1938. Philadelphia. Critics savage Orson Welles' Five Kings, a five-hour compilation of Shakespeare's history plays; it closes, never making it to Broadway.

Actress Felicia Leicht in the Cloister at the Art Museum, one setting of "Five Kings."
Actress Felicia Leicht in the Cloister at the Art Museum, one setting of "Five Kings."Read moreDAVID SWANSON / Staff Photographer

1938. Philadelphia. Critics savage Orson Welles' Five Kings, a five-hour compilation of Shakespeare's history plays; it closes, never making it to Broadway.

2014. Philadelphia. Revolution Shakespeare, a new experimental theater company (Jared Delaney, Tom Reing, and Griffin Stanton-Ameisen), dusts off the long-silenced script to revive it, this time in five episodes. These will be presented every Wednesday in July at 6 p.m., starting this week. Each subsequent episode will begin with a TV-style recap of last week's action, in case you missed it.

It gets more intriguing: Each show will be staged in a different gallery of the Philadelphia Museum of Art.

And, even better: It's free.

Happy 450th birthday, Shakespeare: The War of the Roses isn't over yet! (This news is for those of you who are not addicted to Game of Thrones, based on the selfsame War of the Roses. Good material is always good material.)

Welles never finished cobbling together the second half of his play about the remaining two kings, presumably another five hours' of stage time, which would have continued the saga from Shakespeare's Richard II, Henry IV Parts 1 and 2, and Henry V with the Henry VI trilogy and Richard III.
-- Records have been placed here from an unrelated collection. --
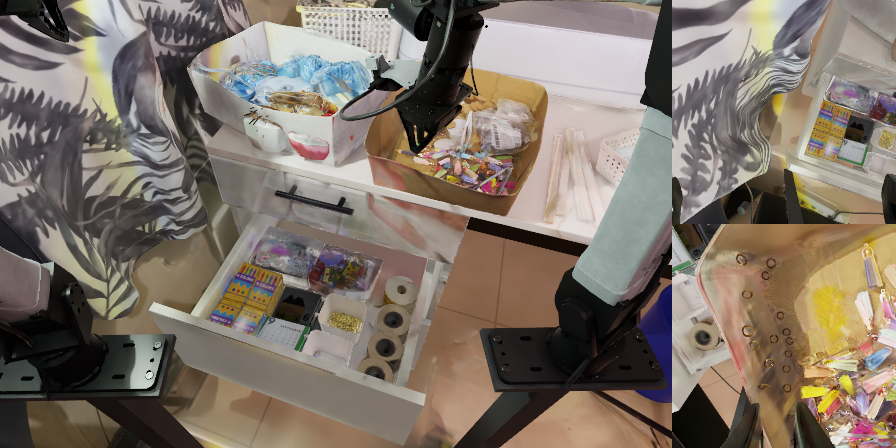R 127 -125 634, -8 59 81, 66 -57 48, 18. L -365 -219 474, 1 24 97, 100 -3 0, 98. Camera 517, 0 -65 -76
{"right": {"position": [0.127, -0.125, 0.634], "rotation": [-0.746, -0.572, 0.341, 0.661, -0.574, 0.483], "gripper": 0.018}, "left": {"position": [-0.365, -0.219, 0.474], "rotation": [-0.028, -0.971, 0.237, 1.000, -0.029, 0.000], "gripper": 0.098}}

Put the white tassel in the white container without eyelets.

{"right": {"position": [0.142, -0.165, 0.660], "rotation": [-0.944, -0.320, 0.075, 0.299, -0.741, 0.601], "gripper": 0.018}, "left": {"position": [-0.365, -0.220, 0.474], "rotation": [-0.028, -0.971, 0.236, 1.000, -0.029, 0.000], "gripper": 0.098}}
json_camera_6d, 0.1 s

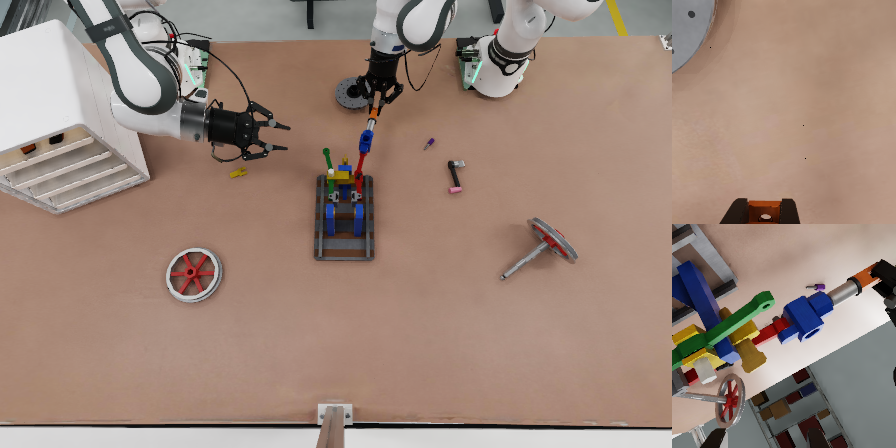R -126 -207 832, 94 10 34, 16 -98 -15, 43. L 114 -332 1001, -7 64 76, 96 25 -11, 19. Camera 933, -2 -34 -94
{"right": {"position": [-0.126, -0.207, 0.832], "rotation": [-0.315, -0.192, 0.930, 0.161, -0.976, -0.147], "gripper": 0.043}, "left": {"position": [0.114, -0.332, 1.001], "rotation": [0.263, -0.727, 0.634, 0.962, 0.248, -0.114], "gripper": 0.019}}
Shakespeare's plays form a magnificent epic of war, patriotism, loyalty, and friendship; there are goofy moments, romantic moments, thrilling moments, fierce and violent moments, and woven throughout there are heartbreaking moments of betrayal. The plays, director Reing says, are "the first long-form story in the Western world, a unique mixture of characters who are common folk and royalty."

At the center is Sir John Falstaff, the role Welles played, first onstage and then again in his 1966 movie using the same material, Chimes at Midnight. The film's title comes from the moving, and ambiguous, little exchange in Henry IV, Part 2 between Falstaff - fat carouser, nasty prankster, knight of the realm, and pal of Hal, who is soon to be King Henry V - and a minor character, a fellow carouser:

Falstaff: We have heard the chimes at midnight, Master Shallow.

Shallow: That we have, that we have, that we have. In faith, Sir John, we have. ... Jesus, the days that we have seen!

In these five new productions, John Morrison takes the Falstaff role, filling the huge shoes of this larger-than-life character, not to mention Welles' considerable feet.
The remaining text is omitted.